А потом сажусь перед тем, в ком зверя и человека одинаково.
Смотрю.
Невыносимо долго смотрю. Спросить? А смысл? Боги не отвечают людям. Никогда не отвечали, так стоит ли надеяться на исключение.
Попросить?
О чем?
О помощи? Да… чем он может помочь? Если Охотник и вправду из его рода, то подобная просьба… странна? Пожалуй…
Поэтому вот сижу и пялюсь в каменный лик.
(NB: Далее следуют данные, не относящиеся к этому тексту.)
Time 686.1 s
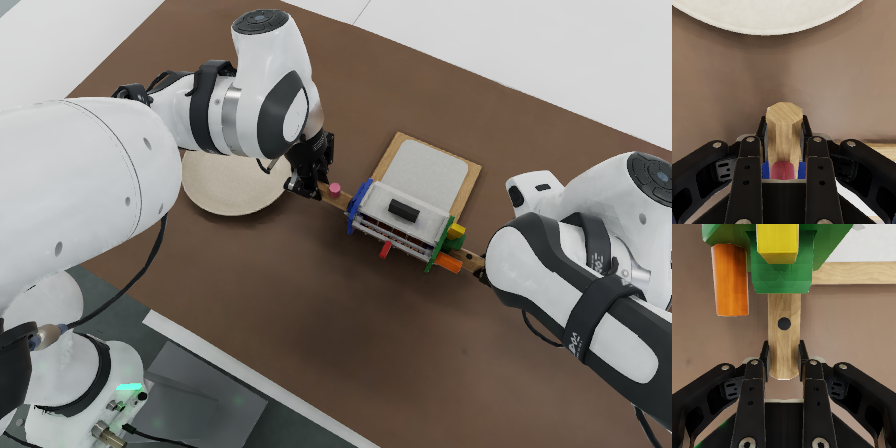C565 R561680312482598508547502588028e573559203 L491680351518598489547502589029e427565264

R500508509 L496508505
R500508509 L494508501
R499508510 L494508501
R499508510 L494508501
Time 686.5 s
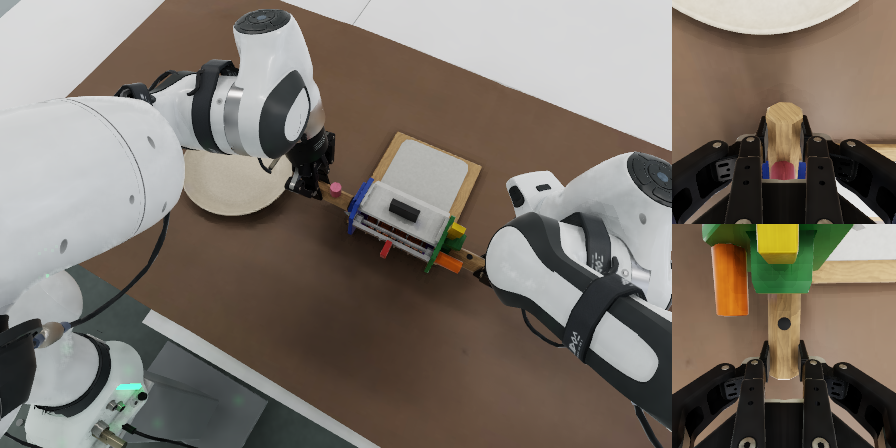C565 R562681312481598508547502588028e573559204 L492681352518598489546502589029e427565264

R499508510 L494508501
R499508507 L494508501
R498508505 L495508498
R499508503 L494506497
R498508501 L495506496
– Наверное, - нарушаю молчание, когда на щеку садиться муха. Вот вряд ли два события связаны. – Наверное, мне не хватает веры… никогда не хватало. Я была на редкость непослушным упрямым ребенком. И не буду врать, что хотела бы все исправить. Это глупо. И невозможно. И даже если возможно, все одно глупо… к тебе не приходят?
Понимание пришло как-то сразу.
Я оглянулась.
Так и есть. Старый седой мох. И дыры на нем… мои следы. Они затянутся. Через пару лет, потому как мхи, особенно такие, растут медленно. И если бы кто-то сюда заглядывал, я бы…
Поднимаюсь.
– Прости, - говорю. – Наверное, ты не такого ожидал… верующего… но… уж как есть.
Оглядываюсь.
Теперь внимательно, выискивая следы-свидетельства чужого пребывания. Но пустота… хлеб остается. Знаю, что звери его съедят. И там, дома, тоже приходили.
Но здесь нет и звериных отпечатков.
Я перехожу от истукана к истукану. И дальше… и по кругу, оставляя раны-дыры на мхах… и еще… я закрываю глаза и тянусь к Девочке, пытаясь донести до нее, что мы ищем. Но вот что именно ищем, я и сама толком не знаю.
Что-то.
Она заворчала и побежала вокруг поляны. Да, правильно. Я изнутри наружу пойду по расширяющейся спирали, а она наоборот, по сужающейся.
Нашла она.
Тявк. И еще один. И на него ответил басовитым лаем пес Михеича, до того скрывавшийся где-то в лесу.